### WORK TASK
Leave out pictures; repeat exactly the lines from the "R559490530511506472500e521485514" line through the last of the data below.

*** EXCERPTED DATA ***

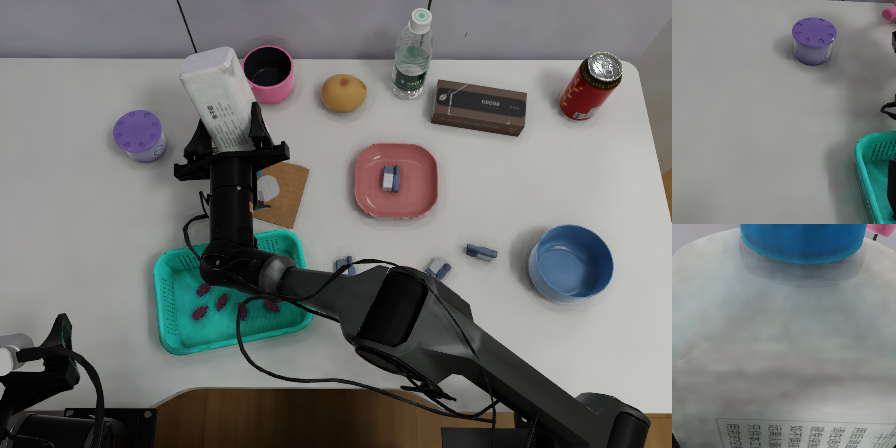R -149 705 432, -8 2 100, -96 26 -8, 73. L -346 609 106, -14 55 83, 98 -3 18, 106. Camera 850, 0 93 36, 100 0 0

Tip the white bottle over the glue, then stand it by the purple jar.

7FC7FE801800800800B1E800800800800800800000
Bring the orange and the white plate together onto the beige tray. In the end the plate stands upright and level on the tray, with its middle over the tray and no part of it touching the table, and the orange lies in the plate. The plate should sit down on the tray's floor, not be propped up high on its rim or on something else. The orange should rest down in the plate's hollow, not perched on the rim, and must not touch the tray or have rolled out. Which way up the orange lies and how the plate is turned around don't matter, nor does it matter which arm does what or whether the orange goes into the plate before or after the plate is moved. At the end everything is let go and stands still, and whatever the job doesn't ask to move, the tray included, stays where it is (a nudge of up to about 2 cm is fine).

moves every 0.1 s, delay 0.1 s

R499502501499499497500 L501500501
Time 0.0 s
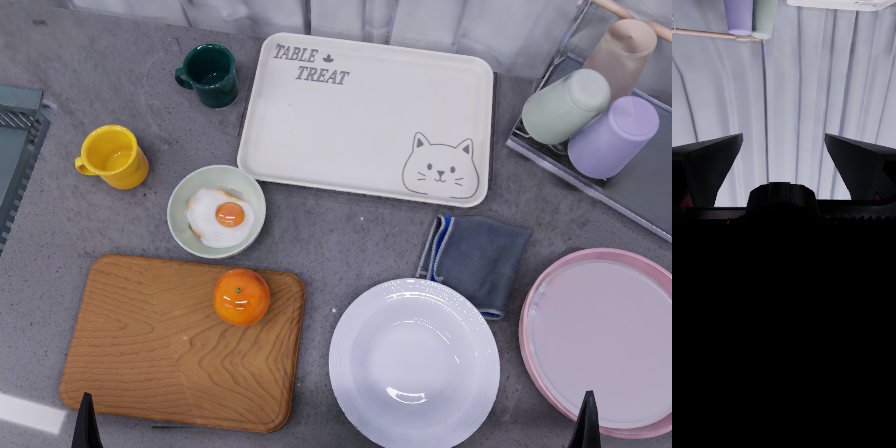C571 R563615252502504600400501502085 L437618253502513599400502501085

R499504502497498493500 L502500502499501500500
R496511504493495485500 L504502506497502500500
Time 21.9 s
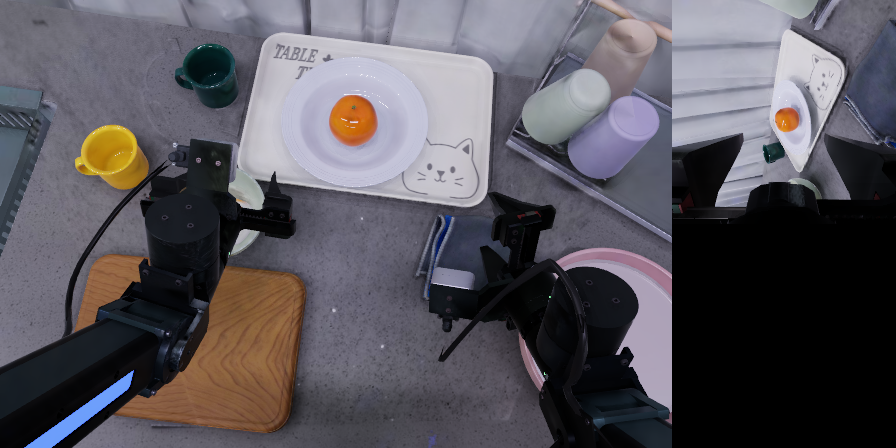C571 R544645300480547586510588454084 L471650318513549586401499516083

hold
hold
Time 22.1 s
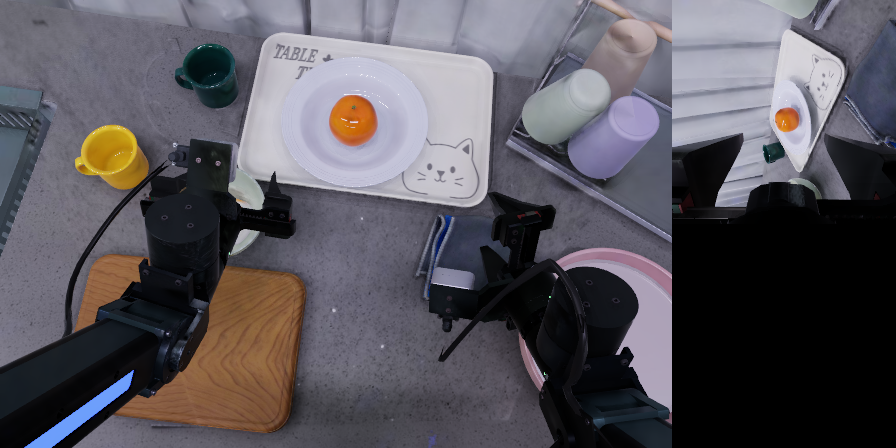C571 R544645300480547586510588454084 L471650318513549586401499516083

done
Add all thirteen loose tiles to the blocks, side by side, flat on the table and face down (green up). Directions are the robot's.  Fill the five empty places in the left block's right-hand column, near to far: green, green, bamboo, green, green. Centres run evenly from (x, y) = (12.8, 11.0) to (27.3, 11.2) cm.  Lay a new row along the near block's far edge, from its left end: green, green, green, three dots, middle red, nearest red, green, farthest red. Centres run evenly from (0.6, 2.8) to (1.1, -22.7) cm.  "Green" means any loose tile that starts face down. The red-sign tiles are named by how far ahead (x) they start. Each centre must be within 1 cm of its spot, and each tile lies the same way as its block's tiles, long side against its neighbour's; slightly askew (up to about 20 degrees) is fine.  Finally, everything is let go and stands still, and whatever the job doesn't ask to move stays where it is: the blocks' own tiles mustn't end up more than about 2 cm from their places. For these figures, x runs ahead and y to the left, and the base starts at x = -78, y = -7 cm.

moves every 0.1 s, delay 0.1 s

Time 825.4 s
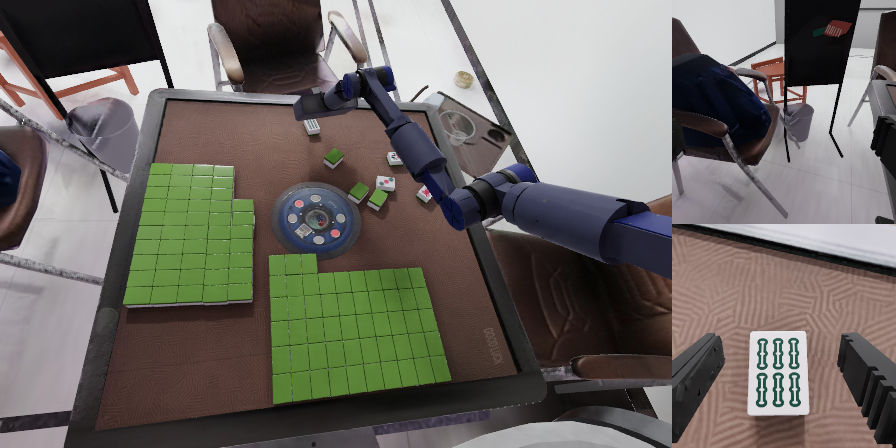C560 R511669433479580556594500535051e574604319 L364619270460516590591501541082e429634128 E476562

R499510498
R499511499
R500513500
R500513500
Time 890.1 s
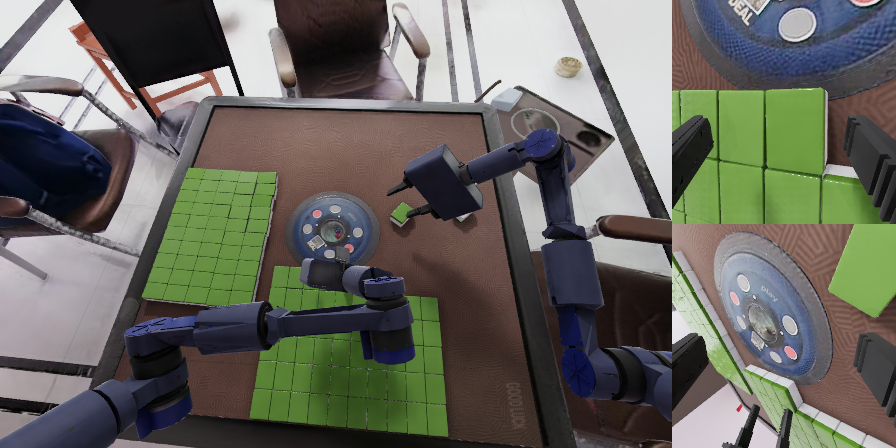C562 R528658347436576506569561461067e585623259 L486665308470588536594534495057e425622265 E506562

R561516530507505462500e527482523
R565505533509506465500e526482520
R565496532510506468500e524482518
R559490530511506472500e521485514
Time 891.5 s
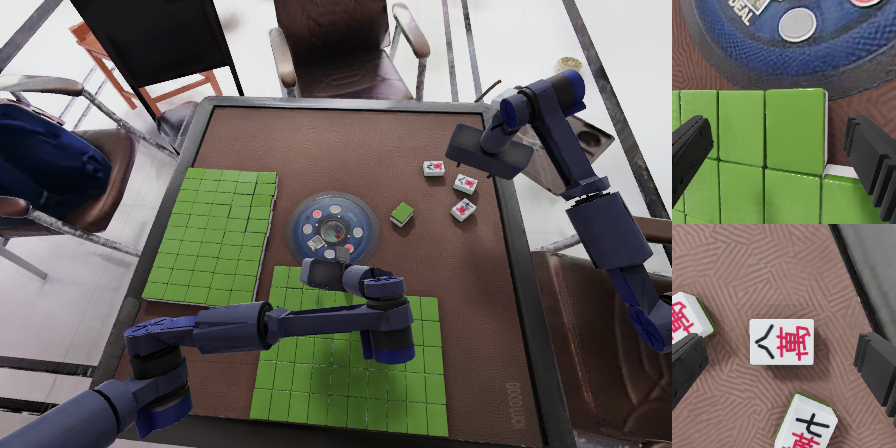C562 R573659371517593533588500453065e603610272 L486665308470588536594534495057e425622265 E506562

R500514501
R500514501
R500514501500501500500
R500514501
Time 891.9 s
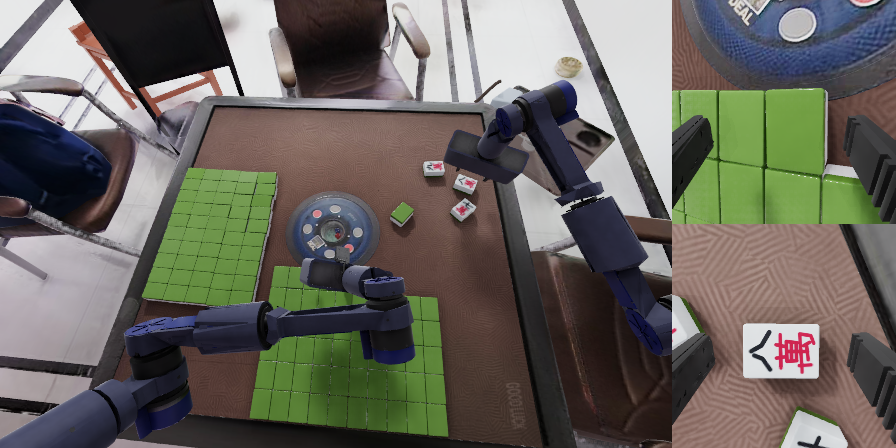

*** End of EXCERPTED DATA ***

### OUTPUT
R559490530511506472500e521485514
Time 891.5 s
C562 R573659371517593533588500453065e603610272 L486665308470588536594534495057e425622265 E506562

R500514501
R500514501
R500514501500501500500
R500514501
Time 891.9 s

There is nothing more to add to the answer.